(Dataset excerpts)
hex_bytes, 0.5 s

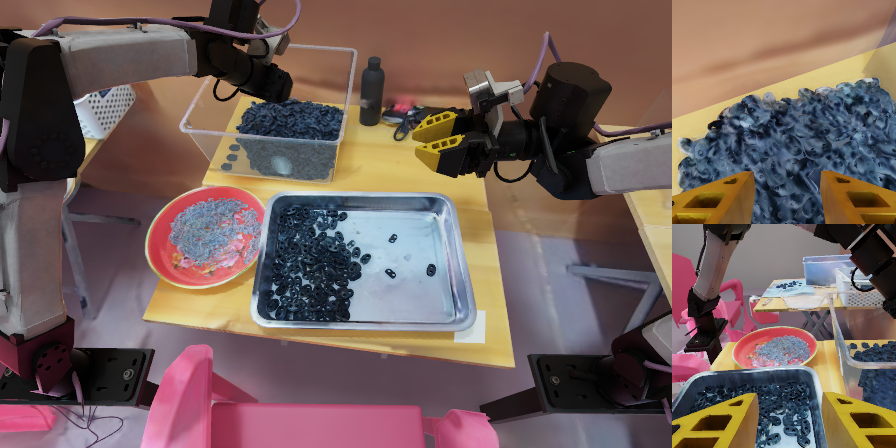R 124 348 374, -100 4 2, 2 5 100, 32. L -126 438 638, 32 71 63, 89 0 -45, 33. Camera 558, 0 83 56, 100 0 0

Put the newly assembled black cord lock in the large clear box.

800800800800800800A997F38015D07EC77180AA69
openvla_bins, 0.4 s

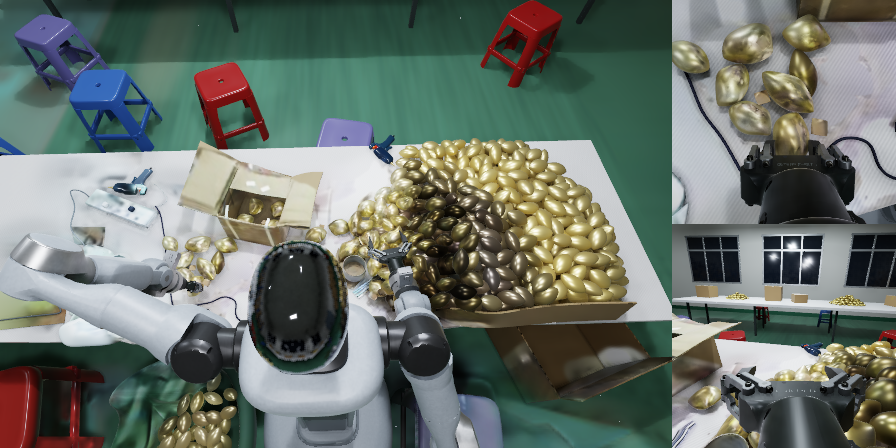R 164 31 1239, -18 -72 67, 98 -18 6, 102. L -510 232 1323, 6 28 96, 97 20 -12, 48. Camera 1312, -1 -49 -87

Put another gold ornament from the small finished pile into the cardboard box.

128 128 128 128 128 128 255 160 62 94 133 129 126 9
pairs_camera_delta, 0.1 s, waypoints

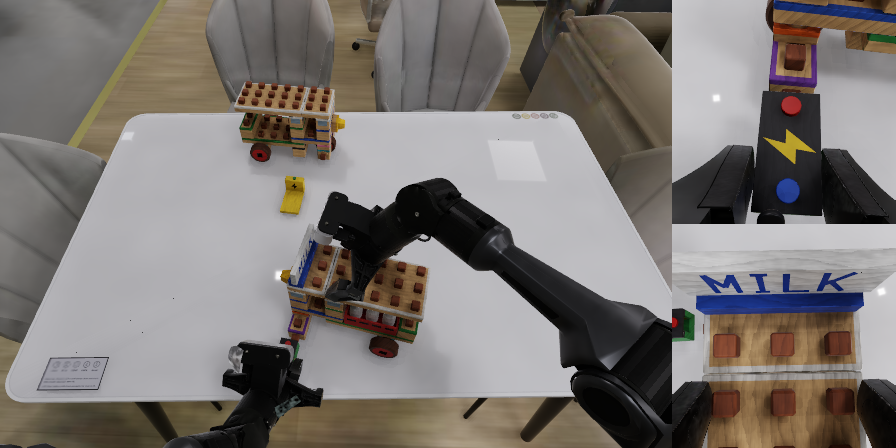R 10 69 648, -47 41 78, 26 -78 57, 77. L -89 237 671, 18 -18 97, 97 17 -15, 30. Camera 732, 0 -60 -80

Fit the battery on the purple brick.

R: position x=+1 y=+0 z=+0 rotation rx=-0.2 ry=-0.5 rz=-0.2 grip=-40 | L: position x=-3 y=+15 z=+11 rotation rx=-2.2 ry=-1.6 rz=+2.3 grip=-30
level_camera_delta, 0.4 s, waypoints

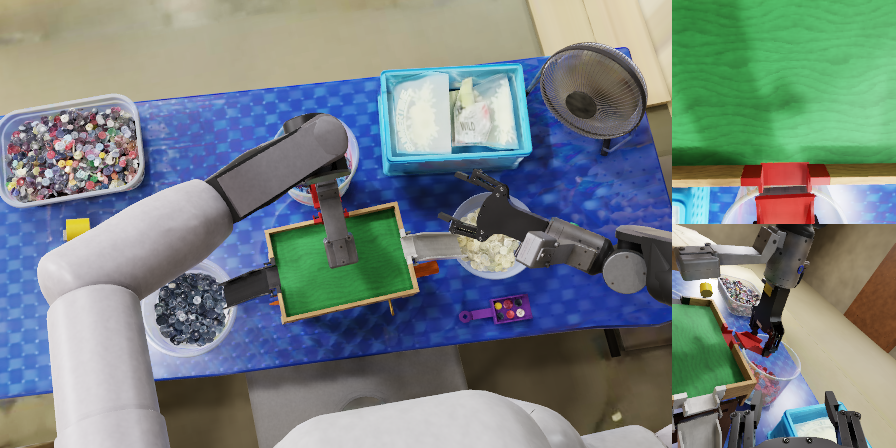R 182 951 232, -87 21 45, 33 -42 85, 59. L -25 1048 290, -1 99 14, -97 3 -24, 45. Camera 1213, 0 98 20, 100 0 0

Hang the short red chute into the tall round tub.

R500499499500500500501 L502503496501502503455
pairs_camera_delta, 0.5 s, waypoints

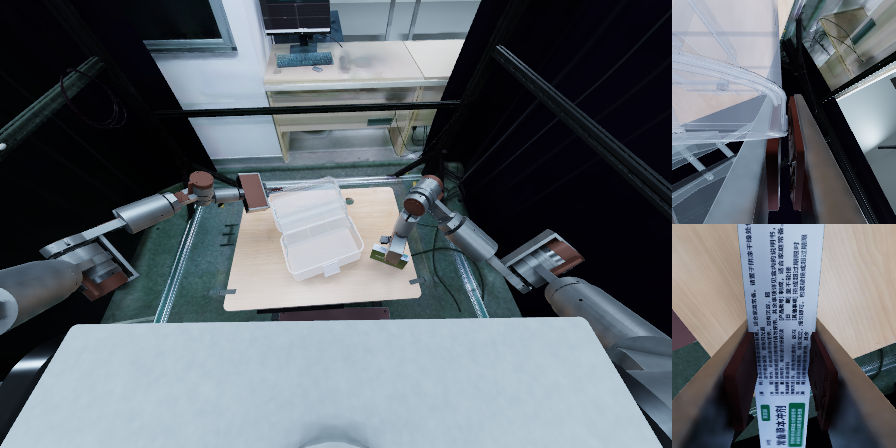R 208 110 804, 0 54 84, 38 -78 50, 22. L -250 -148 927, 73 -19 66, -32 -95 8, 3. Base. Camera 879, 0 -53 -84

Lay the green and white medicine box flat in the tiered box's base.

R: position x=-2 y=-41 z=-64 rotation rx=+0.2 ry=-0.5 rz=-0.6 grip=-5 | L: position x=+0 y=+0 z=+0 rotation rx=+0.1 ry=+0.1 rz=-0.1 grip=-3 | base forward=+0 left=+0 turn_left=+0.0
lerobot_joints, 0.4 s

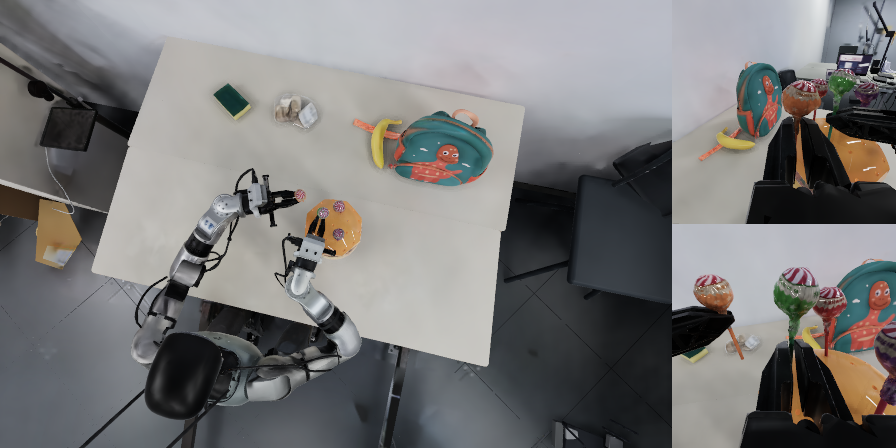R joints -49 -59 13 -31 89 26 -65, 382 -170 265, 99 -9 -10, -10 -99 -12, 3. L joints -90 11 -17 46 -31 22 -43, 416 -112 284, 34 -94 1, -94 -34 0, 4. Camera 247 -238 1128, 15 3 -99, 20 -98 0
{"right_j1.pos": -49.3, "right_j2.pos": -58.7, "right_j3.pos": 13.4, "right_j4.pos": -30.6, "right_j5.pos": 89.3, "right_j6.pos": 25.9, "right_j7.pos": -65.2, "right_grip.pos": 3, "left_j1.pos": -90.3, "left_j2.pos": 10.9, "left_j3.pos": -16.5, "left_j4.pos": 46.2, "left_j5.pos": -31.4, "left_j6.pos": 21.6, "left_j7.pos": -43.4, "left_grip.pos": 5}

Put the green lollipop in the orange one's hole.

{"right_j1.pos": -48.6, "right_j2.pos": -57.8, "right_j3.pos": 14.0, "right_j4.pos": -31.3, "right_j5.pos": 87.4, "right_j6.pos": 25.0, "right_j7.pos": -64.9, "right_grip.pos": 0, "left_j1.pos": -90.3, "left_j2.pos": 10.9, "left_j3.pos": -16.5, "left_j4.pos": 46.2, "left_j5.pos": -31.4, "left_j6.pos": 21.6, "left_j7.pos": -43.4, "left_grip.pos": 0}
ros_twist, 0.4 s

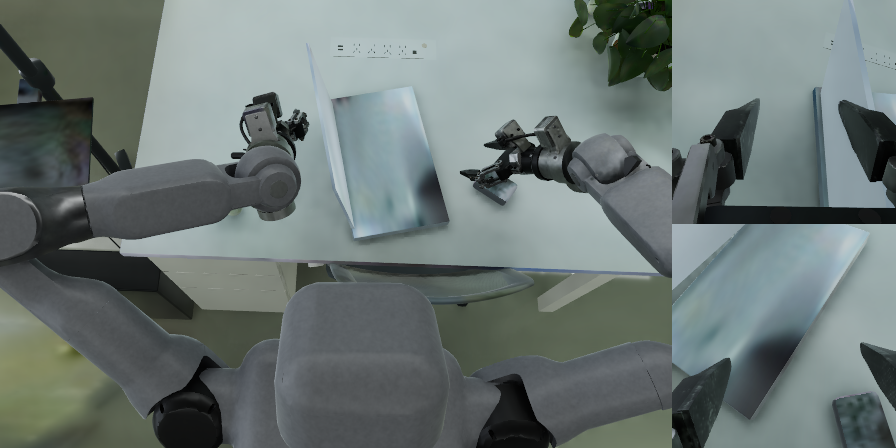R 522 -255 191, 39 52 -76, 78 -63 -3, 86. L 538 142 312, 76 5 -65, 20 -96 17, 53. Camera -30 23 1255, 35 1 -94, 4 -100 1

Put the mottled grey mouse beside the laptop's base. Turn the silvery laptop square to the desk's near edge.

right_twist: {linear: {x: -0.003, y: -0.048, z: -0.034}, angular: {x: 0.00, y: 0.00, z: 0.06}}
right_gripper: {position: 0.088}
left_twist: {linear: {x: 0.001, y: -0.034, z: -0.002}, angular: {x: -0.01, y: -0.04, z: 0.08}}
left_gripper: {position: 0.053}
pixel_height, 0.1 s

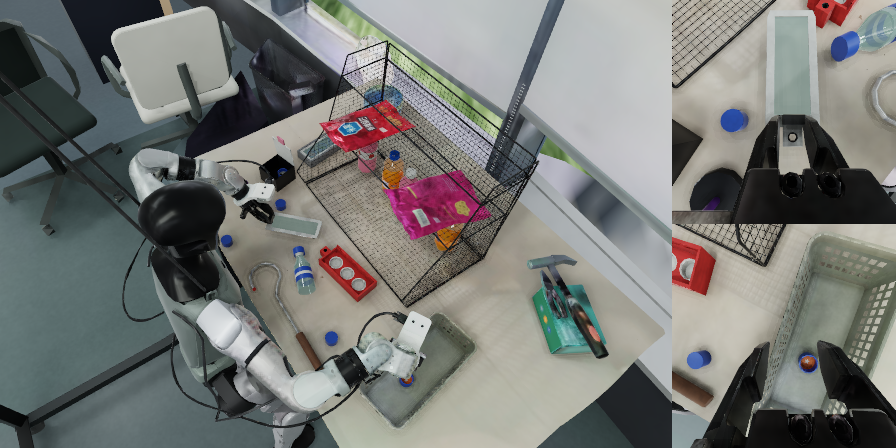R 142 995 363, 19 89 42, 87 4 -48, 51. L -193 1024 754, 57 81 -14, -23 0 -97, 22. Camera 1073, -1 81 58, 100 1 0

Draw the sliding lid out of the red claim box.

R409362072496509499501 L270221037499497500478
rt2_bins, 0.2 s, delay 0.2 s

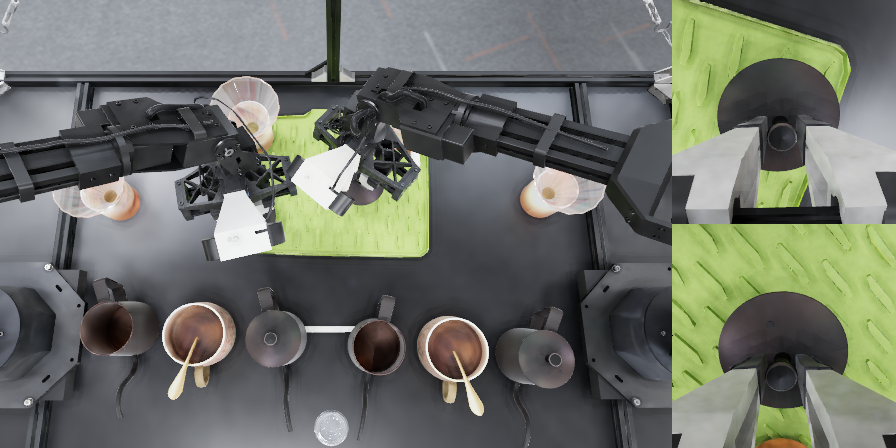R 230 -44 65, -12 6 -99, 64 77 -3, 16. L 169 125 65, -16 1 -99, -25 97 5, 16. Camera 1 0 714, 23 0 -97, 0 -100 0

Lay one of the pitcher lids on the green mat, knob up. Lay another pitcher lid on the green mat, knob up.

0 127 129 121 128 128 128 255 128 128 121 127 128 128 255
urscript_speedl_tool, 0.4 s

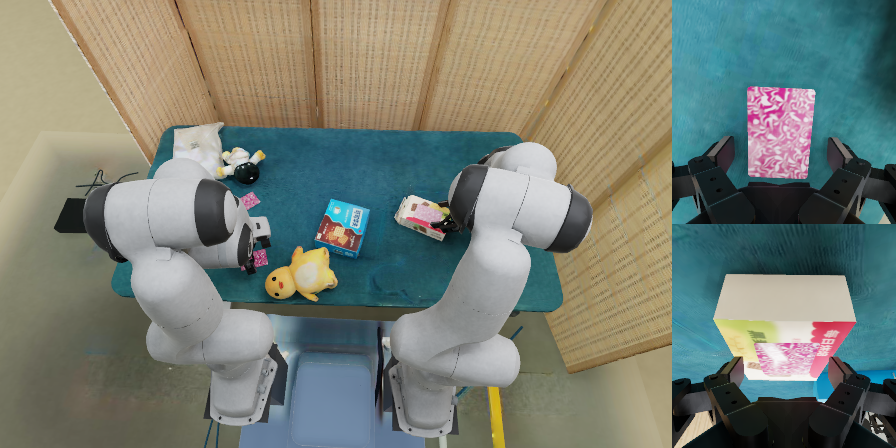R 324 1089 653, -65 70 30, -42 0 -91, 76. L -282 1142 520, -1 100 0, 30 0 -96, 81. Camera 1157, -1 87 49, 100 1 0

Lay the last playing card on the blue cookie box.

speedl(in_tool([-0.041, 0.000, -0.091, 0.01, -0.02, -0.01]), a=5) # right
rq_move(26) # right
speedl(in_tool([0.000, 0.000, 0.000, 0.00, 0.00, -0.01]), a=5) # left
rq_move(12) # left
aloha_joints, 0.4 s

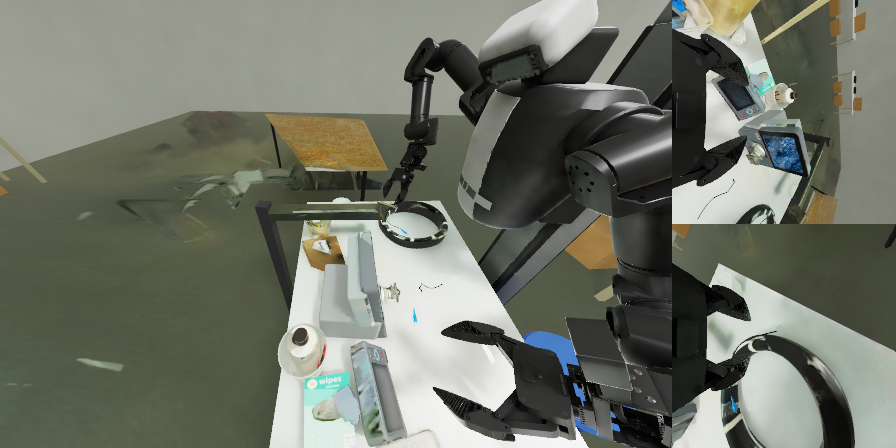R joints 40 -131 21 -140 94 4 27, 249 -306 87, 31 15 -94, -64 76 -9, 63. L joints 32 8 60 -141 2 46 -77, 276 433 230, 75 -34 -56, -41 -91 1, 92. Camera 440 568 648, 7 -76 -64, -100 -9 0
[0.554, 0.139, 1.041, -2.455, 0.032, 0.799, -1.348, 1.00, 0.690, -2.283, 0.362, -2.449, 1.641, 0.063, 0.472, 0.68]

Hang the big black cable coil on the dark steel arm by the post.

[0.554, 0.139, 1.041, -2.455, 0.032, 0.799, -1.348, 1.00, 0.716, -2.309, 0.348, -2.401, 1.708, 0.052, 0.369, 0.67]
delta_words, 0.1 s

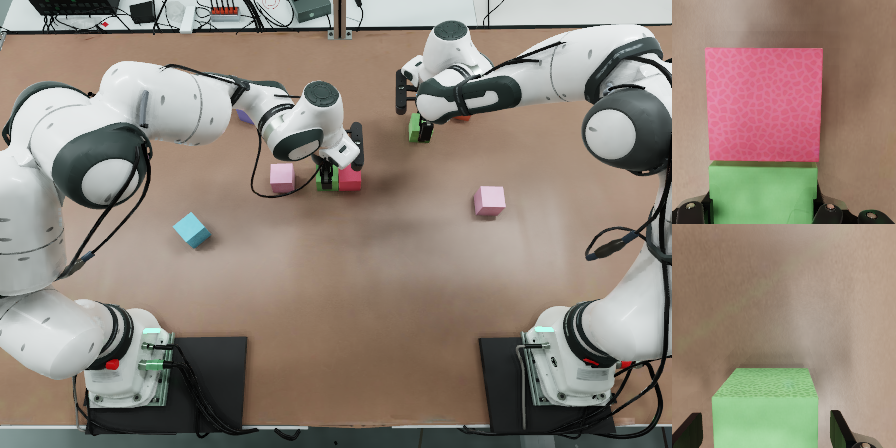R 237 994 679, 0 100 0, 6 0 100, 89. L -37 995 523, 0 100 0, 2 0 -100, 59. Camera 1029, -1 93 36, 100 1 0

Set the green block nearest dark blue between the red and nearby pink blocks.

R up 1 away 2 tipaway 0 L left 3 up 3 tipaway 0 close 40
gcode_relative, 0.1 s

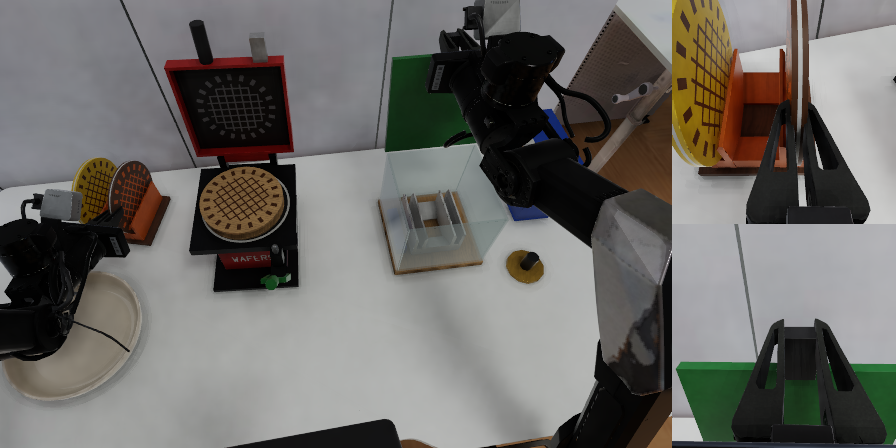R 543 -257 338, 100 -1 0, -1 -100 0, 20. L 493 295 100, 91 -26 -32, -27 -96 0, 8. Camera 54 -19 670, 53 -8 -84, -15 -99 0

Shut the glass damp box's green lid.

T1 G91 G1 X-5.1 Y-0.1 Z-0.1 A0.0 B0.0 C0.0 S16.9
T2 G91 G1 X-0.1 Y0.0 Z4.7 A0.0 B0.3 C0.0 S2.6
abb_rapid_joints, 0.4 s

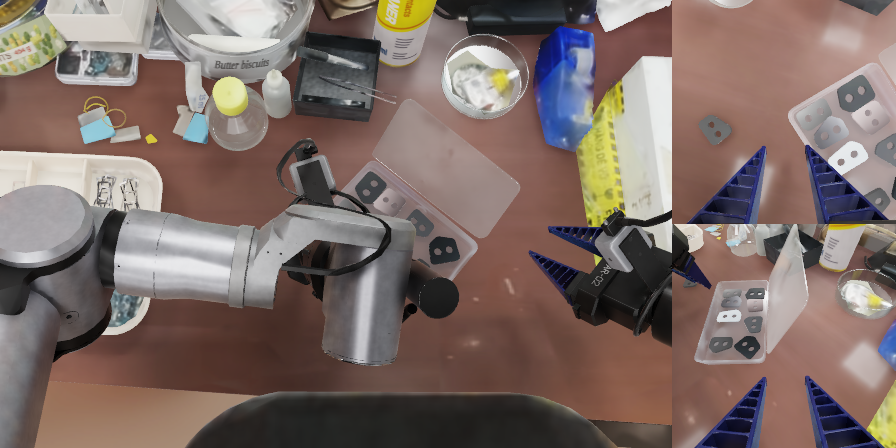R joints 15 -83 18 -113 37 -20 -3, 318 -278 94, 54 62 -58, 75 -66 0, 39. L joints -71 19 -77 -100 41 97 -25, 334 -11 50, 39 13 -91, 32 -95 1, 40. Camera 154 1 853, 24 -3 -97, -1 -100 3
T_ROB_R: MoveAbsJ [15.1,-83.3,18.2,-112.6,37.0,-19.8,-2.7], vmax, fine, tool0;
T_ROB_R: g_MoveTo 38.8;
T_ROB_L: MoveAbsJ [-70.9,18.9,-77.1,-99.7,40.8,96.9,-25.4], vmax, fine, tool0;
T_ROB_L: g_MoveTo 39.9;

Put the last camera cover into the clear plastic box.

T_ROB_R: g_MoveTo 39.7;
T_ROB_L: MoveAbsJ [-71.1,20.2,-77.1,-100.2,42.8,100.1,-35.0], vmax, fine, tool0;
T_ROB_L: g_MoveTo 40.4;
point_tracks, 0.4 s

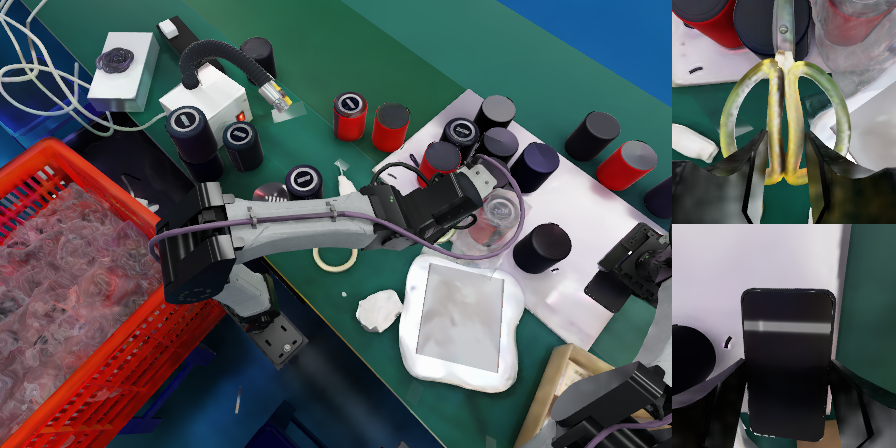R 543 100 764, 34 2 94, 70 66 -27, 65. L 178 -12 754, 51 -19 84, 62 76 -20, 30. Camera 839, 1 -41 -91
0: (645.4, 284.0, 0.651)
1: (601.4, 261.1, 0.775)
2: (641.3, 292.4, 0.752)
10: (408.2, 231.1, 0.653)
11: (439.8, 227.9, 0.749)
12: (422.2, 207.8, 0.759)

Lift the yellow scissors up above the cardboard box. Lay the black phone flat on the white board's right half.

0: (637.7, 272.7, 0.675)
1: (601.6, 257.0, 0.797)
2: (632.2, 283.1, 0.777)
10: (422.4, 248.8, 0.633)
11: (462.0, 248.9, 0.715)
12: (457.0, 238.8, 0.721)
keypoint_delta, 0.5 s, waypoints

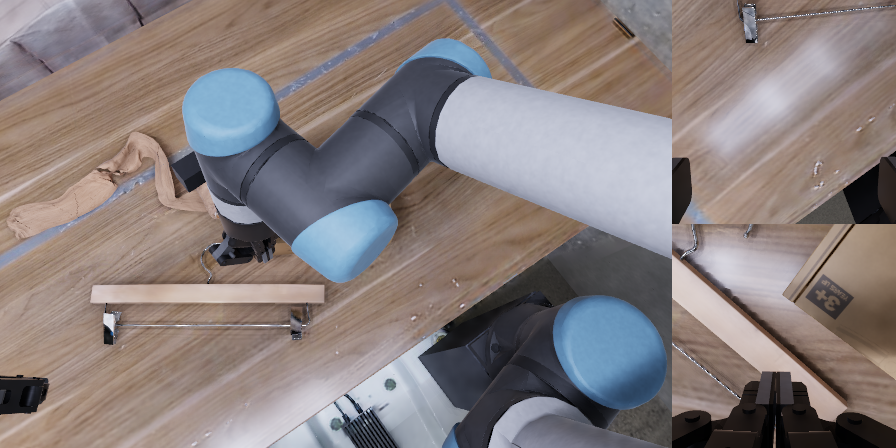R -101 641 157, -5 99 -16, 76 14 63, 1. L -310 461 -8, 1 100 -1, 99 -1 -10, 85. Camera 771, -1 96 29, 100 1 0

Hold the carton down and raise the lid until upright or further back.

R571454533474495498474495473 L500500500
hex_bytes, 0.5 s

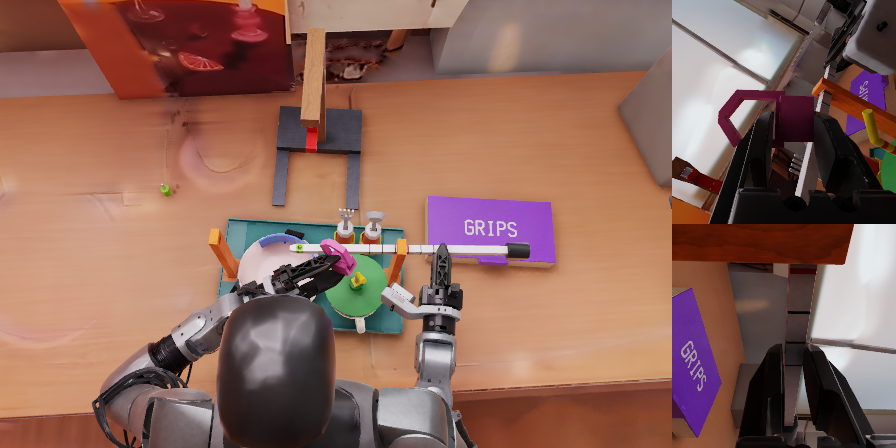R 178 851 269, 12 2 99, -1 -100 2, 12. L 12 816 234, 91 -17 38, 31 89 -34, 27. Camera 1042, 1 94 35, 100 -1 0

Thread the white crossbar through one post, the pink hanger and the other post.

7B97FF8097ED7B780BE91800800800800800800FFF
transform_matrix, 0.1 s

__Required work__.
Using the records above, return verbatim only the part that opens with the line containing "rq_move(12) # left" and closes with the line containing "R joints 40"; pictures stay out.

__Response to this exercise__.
rq_move(12) # left
aloha_joints, 0.4 s

R joints 40 -131 21 -140 94 4 27, 249 -306 87, 31 15 -94, -64 76 -9, 63. L joints 32 8 60 -141 2 46 -77, 276 433 230, 75 -34 -56, -41 -91 1, 92. Camera 440 568 648, 7 -76 -64, -100 -9 0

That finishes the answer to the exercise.